Default implementation uses zookeeper as the backend to store delegation tokens.
dfs.federation.router.top.num.token.realowners
10
The number of top real owners by tokens count to report in the JMX metrics.
Real owners are the effective users whose cretential are used to generate
the tokens.
dfs.federation.router.fairness.policy.controller.class
org.apache.hadoop.hdfs.server.federation.fairness.NoRouterRpcFairnessPolicyController
No fairness policy handler by default, for fairness
StaticFairnessPolicyController should be configured.
dfs.federation.router.fairness.handler.count.EXAMPLENAMESERVICE
Dedicated handler count for nameservice EXAMPLENAMESERVICE. The handler
(configed by dfs.federation.router.handler.count)resource is controlled
internally by Semaphore permits. Two requirements have to be satisfied.
1) all downstream nameservices need this config otherwise no permit will
be given thus not proxy will happen. 2) if a special *concurrent*
nameservice is specified, the sum of all configured values is smaller or
equal to the total number of router handlers; if the special *concurrent*
is not specified, the sum of all configured values must be strictly
smaller than the router handlers thus the left will be allocated to the
concurrent calls.
dfs.federation.router.fairness.acquire.timeout
1s
The maximum time to wait for a permit.
dfs.federation.router.federation.rename.bandwidth
10
Specify bandwidth per map in MB.
dfs.federation.router.federation.rename.map
10
Max number of concurrent maps to use for copy.
dfs.federation.router.federation.rename.delay
1000
Specify the delayed duration(millie seconds) when the job needs to retry.
dfs.federation.router.federation.rename.diff
0
Specify the threshold of the diff entries that used in incremental copy
stage.
dfs.federation.router.federation.rename.option
NONE
Specify the action when rename across namespaces. The option can be NONE
and DISTCP.
dfs.federation.router.federation.rename.force.close.open.file
true
Force close all open files when there is no diff in the DIFF_DISTCP stage.
dfs.federation.router.federation.rename.trash
trash
This options has 3 values: trash (move the source path to trash), delete
(delete the source path directly) and skip (skip both trash and deletion).
dfs.federation.router.observer.read.default
false
Whether observer reads are enabled. This is a default for all nameservices.

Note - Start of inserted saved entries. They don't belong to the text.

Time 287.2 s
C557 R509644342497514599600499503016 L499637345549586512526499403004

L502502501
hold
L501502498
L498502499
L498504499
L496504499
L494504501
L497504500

The default can be inverted for individual namespace by adding them to
dfs.federation.router.observer.read.overrides.
dfs.federation.router.observer.read.overrides
Commas separated list of namespaces for which to invert the default configuration,
dfs.federation.router.observer.read.default, for whether to enable observer reads.
dfs.federation.router.observer.federated.state.propagation.maxsize
5
The maximum size of the federated state to send in the RPC header. Sending the federated
state removes the need to msync on every read call, but at the expense of having a larger
header. The cost tradeoff between the larger header and always msync'ing depends on the number
of namespaces in use and the latency of the msync requests.